Mais ces mouvements, comme on peut le voir avec les gilets jaunes, les luttes pour le climat ou les antivax, s’organisent en dehors du champ syndical…

Je mettrais de côté les antivax, mais ces nouvelles formes d’action et de protestation qui sont liées au travail ne rentrent pas dans le moule du syndicalisme classique. Elles se développent souvent dans des secteurs où les syndicats sont peu implantés. Ce qui n’enlève rien à la centralité du syndicalisme. Je pense qu’au contraire ça la renforce, en ce sens que ces luttes puisent dans l’imaginaire du syndicalisme, dans ses modes d’action pour revendiquer d’autres choix de société. Nous sommes en train de sortir d’un cycle de trente ans de dépolitisation du syndicalisme.
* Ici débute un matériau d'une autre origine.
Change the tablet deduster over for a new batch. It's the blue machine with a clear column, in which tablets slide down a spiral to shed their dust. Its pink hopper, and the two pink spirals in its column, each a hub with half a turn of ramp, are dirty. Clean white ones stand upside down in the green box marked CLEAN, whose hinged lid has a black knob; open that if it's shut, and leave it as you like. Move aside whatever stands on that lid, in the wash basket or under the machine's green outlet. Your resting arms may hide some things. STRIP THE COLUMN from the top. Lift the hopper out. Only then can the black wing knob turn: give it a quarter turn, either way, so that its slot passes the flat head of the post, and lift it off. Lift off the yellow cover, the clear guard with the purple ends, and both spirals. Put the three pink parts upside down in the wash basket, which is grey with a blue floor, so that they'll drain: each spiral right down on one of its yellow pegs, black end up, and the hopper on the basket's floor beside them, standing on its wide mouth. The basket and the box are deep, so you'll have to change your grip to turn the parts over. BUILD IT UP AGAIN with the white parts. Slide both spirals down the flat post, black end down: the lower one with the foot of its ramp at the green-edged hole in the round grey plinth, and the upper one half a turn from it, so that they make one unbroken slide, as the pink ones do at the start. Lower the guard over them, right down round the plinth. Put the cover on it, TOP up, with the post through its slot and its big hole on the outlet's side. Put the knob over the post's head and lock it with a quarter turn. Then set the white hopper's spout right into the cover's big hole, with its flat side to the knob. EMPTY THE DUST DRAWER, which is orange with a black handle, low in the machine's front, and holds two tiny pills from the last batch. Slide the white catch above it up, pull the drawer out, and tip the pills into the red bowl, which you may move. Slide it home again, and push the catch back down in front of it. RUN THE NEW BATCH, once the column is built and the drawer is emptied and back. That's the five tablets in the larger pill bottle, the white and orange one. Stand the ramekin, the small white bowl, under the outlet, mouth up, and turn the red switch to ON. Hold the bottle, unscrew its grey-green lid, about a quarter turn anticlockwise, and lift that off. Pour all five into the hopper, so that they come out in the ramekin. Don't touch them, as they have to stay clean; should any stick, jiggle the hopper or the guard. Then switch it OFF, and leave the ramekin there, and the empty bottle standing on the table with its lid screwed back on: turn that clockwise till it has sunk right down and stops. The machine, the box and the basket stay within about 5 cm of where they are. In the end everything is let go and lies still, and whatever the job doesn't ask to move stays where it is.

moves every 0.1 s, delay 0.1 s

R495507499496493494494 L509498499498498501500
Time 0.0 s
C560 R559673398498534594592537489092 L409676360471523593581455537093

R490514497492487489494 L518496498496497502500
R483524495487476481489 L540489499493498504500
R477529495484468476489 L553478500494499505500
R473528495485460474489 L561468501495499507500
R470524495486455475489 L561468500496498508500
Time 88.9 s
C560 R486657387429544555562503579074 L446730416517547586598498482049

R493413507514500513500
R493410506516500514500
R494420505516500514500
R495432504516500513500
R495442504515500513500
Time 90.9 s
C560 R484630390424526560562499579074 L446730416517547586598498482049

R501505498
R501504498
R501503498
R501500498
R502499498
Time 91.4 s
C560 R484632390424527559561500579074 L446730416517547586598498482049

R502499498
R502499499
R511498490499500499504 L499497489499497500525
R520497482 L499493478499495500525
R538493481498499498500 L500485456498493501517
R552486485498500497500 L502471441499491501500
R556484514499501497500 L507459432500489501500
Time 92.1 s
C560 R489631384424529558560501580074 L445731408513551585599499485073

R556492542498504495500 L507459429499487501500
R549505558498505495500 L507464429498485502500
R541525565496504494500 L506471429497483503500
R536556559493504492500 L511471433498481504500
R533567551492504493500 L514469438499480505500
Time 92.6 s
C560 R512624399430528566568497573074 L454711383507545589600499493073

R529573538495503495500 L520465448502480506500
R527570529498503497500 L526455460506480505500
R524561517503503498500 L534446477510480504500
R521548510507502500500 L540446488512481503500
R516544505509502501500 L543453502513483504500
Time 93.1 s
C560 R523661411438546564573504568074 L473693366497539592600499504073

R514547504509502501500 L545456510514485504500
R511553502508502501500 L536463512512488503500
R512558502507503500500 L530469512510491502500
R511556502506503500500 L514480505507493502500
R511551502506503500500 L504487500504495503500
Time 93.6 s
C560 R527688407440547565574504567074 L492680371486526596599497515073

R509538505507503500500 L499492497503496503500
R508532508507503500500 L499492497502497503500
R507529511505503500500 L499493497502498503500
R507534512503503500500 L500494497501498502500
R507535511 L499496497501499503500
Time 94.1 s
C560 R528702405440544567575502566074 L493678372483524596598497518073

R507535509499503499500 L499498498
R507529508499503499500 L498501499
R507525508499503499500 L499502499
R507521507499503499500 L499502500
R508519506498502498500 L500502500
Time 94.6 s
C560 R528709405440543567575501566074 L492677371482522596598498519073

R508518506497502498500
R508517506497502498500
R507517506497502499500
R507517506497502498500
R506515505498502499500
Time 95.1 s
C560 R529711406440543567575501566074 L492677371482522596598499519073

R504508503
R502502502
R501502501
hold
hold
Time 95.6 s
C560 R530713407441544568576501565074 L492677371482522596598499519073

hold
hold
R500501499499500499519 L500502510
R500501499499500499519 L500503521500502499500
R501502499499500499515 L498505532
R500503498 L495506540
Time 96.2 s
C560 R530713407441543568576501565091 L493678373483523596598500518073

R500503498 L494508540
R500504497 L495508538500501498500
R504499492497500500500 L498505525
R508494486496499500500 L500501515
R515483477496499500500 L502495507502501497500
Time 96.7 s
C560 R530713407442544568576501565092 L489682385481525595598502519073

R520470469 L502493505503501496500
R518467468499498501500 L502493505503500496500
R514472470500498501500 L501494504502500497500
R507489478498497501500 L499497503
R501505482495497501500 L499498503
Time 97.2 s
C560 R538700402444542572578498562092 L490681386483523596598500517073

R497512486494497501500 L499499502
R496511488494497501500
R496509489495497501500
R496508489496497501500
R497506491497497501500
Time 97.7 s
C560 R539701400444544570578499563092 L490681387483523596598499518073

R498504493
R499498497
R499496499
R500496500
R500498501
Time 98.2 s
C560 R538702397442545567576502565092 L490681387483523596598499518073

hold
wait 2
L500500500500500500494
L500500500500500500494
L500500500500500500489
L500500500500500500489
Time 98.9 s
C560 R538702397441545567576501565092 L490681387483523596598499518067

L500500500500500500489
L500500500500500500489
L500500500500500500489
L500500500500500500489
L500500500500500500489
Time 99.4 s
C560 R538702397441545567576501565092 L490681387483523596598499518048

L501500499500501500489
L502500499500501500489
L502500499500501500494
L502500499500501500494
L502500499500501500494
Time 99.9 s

La crise sanitaire, écologique, la guerre en Ukraine autant que la menace de l’extrême droite, la radicalisation du néolibéralisme poussent le mouvement syndical à remettre en question cette idée que, finalement, le syndicalisme ne pourrait tirer sa légitimité qu’en agissant dans le champ de la démocratie sociale, par le biais de la négociation collective, en restant à l’écart de toutes les questions politiques plus larges. Les convergences entre la CGT, Solidaires, la FSU et des associations comme Attac et Greenpeace autour d’un programme de transition écologique en donnent une bonne illustration. J’ai envie d’espérer que cela ouvre un nouvel horizon pour l’action syndicale qui contribue aussi à sa redynamisation.